SOMMARIO: 1. LA LIBERTÀ DI PENSIERO NEL PARADIGMA COSTITUZIONALE. – 2. IL RUOLO SELETTIVO DEGLI ALGORITMI: UNA CENSURA INVISIBILE? – 3. DIRITTO E PIATTAFORME: I LIMITI DELLA REGOLAZIONE PRIVATA. – 4. REGOLAZIONE EUROPEA E TENSIONI COSTITUZIONALI.

1. LA LIBERTÀ DI PENSIERO NEL PARADIGMA COSTITUZIONALE
La libertà di manifestazione del pensiero, sancita dall’articolo 21 della Costituzione Italiana, costituisce un presidio imprescindibile dell’ordine democratico e del principio personalista che ne informa l’architettura normativa complessiva. Essa si configura non soltanto come una libertà negativa, nel senso di assenza di interferenze da parte dei pubblici poteri, ma altresì come una libertà positiva, espressione di un diritto attivo a comunicare e a ricevere informazioni, opinioni, idee e convinzioni in modo libero, pluralistico e non discriminatorio. La dottrina e la giurisprudenza costituzionale hanno a più riprese sottolineato la dimensione bifronte di tale libertà[1], la quale si articola, da un lato, nella libertà individuale di esternare il proprio pensiero in qualsiasi forma e mezzo e, dall’altro, nel diritto collettivo della società a fruire di un dibattito pubblico aperto, inclusivo e informato, fondamento essenziale della partecipazione democratica.

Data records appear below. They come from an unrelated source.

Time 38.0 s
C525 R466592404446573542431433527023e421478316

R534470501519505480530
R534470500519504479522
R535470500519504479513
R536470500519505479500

In tale prospettiva, la libertà di espressione non può essere intesa in senso meramente formalistico, come semplice diritto a “non essere censurati” da parte dello Stato, ma deve essere reinterpretata alla luce dei mutamenti intervenuti nel contesto mediatico contemporaneo, in cui nuovi attori, prevalentemente privati e transnazionali, si sono inseriti come gestori delle infrastrutture digitali di comunicazione e come arbitri de facto della visibilità e della circolazione dei contenuti. La Corte costituzionale ha evidenziato a più riprese come la libertà di espressione rappresenta condizione imprescindibile per il pieno sviluppo della persona e per la partecipazione consapevole alla vita democratica[2], enunciando una lettura dinamica del diritto in questione che impone, pertanto, di considerare anche le forme indirette o sistemiche di compressione del dibattito pubblico, specie quando esse provengano da soggetti dotati di capacità tecniche e posizionali tali da incidere significativamente sull’ecosistema informativo.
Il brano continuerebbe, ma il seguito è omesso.